Regular expression

hello,

i try to write a regex since yesterday afternoon, but not sure it could be done with regex as they are built on automata theory and somethings can not be done in this theory.

It is not i'm lazy :smile: , but on this sunny saturday i prefer to be outdoor :slight_smile: than having a headache on regular expressions .

Then i want to skip, this expression in a Scheme file:

#! /usr/bin/env racket

i thought of something like that for testing:

> (regexp-match #px"^#![[:blank:]]*/[[:alpha:]|/]*racket[[:blank:]]*\n" "#! /usr/local racket\n zut alors un autre racket   \n") 


(regexp-match
 (pregexp "^#![[:blank:]]*/[[:alpha:]|/]*racket[[:blank:]]*\n")
 "#! /usr/local racket\n zut alors un autre racket   \n")
#f

the problem is that i do not want to skip all 'racket' expression as it is the start of a program and racket is a keyword in the module ,see:

#! /usr/bin/env racket

#lang reader SRFI-105

;; interpolate field caller

;; Damien MATTEI

;; export PATH=/Applications/Racket/bin:$PATH

;; TODO: use Makefile

(module interpolate-field-caller racket
	
	(require Scheme+)
		 

	(require setup/dirs)
	(require racket/date)
	(require srfi/13) ; for at least string-contains

	(require xml
		 (except-in 2htdp/batch-io xexpr?)) ; for: read-lines
	
	(display "Scheme+ : interpole_fields") (newline)

if i do it like that,my parser got:

|(#! /usr/bin/env racket

#lang reader SRFI-105

;; interpolate field caller

;; Damien MATTEI

;; export PATH=/Applications/Racket/bin:$PATH

;; TODO: use Makefile

(module interpolate-field-caller racket
)|

cutting the program in the middle of code...

my previous parser looks like that:

(skip-comments-and-empty-lines in)

  (let loop ()
    (define try-read (regexp-try-match #px"^#![[:blank:]]*/[[:ascii:]]*racket[[:blank:]]*\n" in))
    (when  try-read
	   ;;(display "executable") (newline)
	   (display "|" stderr) (display try-read stderr) (display "|" stderr) (newline stderr)
	   (display (car try-read) (current-output-port))
	   (loop)))

  (skip-comments-and-empty-lines in)

  (let loop ()
    (when  (regexp-try-match #px"^#!curly-infix[[:blank:]]*\n" in)
      (loop)))

  (skip-comments-and-empty-lines in)

  (let loop ()
    (when  (regexp-try-match #px"^#lang reader SRFI-105[[:blank:]]*\n" in)
      ;;(display "srfi 105") (newline)
      (loop)))

  (skip-comments-and-empty-lines in)
  
  (when (regexp-try-match #px"^#!r6rs[[:blank:]]*\n" in)
	(set! flag-r6rs #t)
	(display "Detected R6RS code: #!r6rs" stderr) (newline stderr) (newline stderr))

if i can find a way in posix regex to define alpha character and / but not newline it could be ok but in the doc i only find 'ascii' which is too global....

Hi, @damien_mattei.

I am not sure I understand the question properly, but is this sort of what you have in mind?
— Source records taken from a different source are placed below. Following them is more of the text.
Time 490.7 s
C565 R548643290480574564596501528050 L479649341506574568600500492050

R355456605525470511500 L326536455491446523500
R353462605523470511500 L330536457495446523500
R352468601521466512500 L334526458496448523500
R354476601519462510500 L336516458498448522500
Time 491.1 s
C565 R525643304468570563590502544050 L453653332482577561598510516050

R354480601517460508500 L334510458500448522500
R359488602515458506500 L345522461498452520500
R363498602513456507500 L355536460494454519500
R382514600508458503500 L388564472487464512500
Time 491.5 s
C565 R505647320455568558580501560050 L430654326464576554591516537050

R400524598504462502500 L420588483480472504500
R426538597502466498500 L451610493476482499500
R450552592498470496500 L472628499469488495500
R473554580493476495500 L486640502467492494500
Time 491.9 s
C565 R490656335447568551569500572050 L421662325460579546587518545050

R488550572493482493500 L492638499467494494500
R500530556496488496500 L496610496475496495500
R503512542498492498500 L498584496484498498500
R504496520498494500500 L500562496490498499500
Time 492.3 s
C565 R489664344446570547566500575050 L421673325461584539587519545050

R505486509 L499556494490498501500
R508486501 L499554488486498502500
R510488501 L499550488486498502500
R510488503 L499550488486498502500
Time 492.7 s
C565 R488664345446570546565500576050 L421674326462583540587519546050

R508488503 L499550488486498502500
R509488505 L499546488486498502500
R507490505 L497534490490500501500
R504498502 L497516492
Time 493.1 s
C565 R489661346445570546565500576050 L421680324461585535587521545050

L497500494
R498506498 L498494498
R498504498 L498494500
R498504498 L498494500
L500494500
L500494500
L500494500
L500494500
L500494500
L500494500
I am probably missing something, here.

#lang racket

(define text
  #<<HERE
#! /usr/bin/env racket

#lang reader SRFI-105

;; interpolate field caller

;; Damien MATTEI

;; export PATH=/Applications/Racket/bin:$PATH

;; TODO: use Makefile

(module interpolate-field-caller racket
	
(require Scheme+)
		 

(require setup/dirs)
(require racket/date)
(require srfi/13) ; for at least string-contains

(require xml
         (except-in 2htdp/batch-io xexpr?)) ; for: read-lines
	
(display "Scheme+ : interpole_fields") (newline))
HERE
  )

(match (regexp-match
        (pregexp "^#![[:alnum:][:blank:]/]+racket\n(.*?)$")
        text)
  [(list _ not-skipped)
   (displayln not-skipped)]
  [_ #false])

;=>
#|

#lang reader SRFI-105

;; interpolate field caller

;; Damien MATTEI

;; export PATH=/Applications/Racket/bin:$PATH

;; TODO: use Makefile

(module interpolate-field-caller racket
	
(require Scheme+)
		 

(require setup/dirs)
(require racket/date)
(require srfi/13) ; for at least string-contains

(require xml
         (except-in 2htdp/batch-io xexpr?)) ; for: read-lines
	
(display "Scheme+ : interpole_fields") (newline))
|#

Hello Christiaan,
i do not understand all your example but if i test just your regexp:

(regexp-match (pregexp "^#![[:alnum:][:blank:]/]+racket\n(.*?)$") "#! /usr/local/env racket\n zut alors un autre racket   \n") 
'("#! /usr/local/env racket\n zut alors un autre racket   \n" " zut alors un autre racket   \n")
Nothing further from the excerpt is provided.